Summary
holding that in Indiana, a county "has no authority over the Sheriff and his [or her] deputies," and that because "there is no doubt at all about the relation between the County and the Sheriff, the naming of the County was not only a mistake; it was a mistake that no competent lawyer should have made"
Summary of this case from Franklin v. Randolph Cnty. Comm'rsOpinion
No. 94-2217.
Argued November 16, 1994.
Decided December 27, 1994.
Douglas M. Grimes (argued), Richard G. Hatcher, Gary, IN, for Estate of Eric L. Drayton, by its administrator Zeke Drayton, plaintiff-appellant.
Andrew P. Wirick, CC, MaryAnn G. Oldham, Office of the Corp. Counsel, City Counsel Legal Div., John C. Ruckelshaus, Ruckelshaus, Roland, Hasbrook O'Connor, Indianapolis, IN, for Mike Nelson, William Ryan.
Andrew P. Wirick, CC, MaryAnn G. Oldham, Office of the Corp. Counsel, City Counsel Legal Div., Indianapolis, IN, for Francis W. Price.
Andrew P. Wirick, CC, MaryAnn G. Oldham, Dale R. Simmons (argued), Office of the Corp. Counsel, City Counsel Legal Div., Indianapolis, IN, for Marion County.
Appeal from the United States District Court for the Southern District of Indiana.
Before POSNER, Chief Judge, and EASTERBROOK and MANION, Circuit Judges.
The estate of Eric Drayton, and Drayton's survivors, claiming that he had been shot to death by deputy sheriffs of Marion County, Indiana, brought this suit against the deputy sheriffs and others, including the County itself, seeking damages under section 1 of the Civil Rights Act of 1871, now 42 U.S.C. § 1983. The district judge granted judgment on the pleadings for the County and awarded it attorney's fees of $906.25, from which the plaintiffs appeal. The first issue is our jurisdiction.
The order of the district court granting judgment on the pleadings to the County was not a final, appealable order, because the suit remained pending against the other defendants. (It is still pending against them.) The judge could have entered a separate, final, appealable judgment for the County under Fed.R.Civ.P. 54(b), but he did not. He did enter a Rule 54(b) judgment for the attorney's fees, but the efficacy of that entry could be questioned. Rule 54(b) does not give district judges carte blanche to make interlocutory orders final and therefore appealable. It merely empowers them to make appealable order that finally dispose of a separate claim or separate party. Without a Rule 54(b) judgment in favor of the County, the County remained a party to the case. Ordinarily an award of attorney's fees in a case that has not been completed is merely an interim award of fees, and an interim award of fees is interlocutory and nonappealable unless the award is made in circumstances in which the party against whom the award is made will not be able to get his money back if he prevails at the end of the case and the award is vacated then. People Who Care v. Rockford Board of Education, 921 F.2d 132, 134 (7th Cir. 1991); Richardson v. Penfold, 900 F.2d 116, 118 (7th Cir. 1990); Palmer v. City of Chicago, 806 F.2d 1316, 1319 (7th Cir. 1986). Apart from this exception, an interim award of fees cannot be thought the final disposition of a separate claim, and therefore Rule 54(b) cannot be used to make the award appealable.

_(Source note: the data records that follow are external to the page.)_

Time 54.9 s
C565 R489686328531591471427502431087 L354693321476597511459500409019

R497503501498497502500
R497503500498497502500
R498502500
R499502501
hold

We are mindful that a proceeding to obtain an award of attorney's fees is separate from the underlying suit in which the fees were incurred. Budinich v. Becton Dickinson Co., 486 U.S. 196, 202, 108 S.Ct. 1717, 1722, 100 L.Ed.2d 178 (1988); Leahy v. Board of Trustees, 912 F.2d 917, 923 (7th Cir. 1990). But this means only that a final award of fees would be an appealable final decision even if for some reason the underlying suit had not been resolved. That would be a peculiar — indeed ordinarily an impossible — sequence, since until the underlying suit is resolved any entitlement to fees is, ordinarily at least, provisional. But our point is only that an interim award of fees is not more appealable than any other interlocutory order, which is to say that, unless the exception we mentioned is applicable, it is not appealable at all.
But we do not think the award of fees to Marion County is properly classified as an interim fee award. An "interim" award implies the possibility that it can be reexamined and altered later in the proceeding — whether increased later because the lawyers had done more work or vacated because they had lost the case. No such possibility exists here. The premise of the award is that the suit against Marion County is frivolous because the Sheriff of Marion County is not employed by the County but is instead an independent official for whose acts the County bears no responsibility under the law of Indiana. Nothing that happens in the remaining litigation against the other defendants, the non-County defendants, could alter this premise. When the case is finally wound up in the district court, a formal judgment dismissing Marion County will be entered without reexamination of whether naming the County as a defendant was a frivolous act. Since as a practical if not formal matter the County is out of the case, there will be no occasion for it to seek an augmentation of the fee award, either.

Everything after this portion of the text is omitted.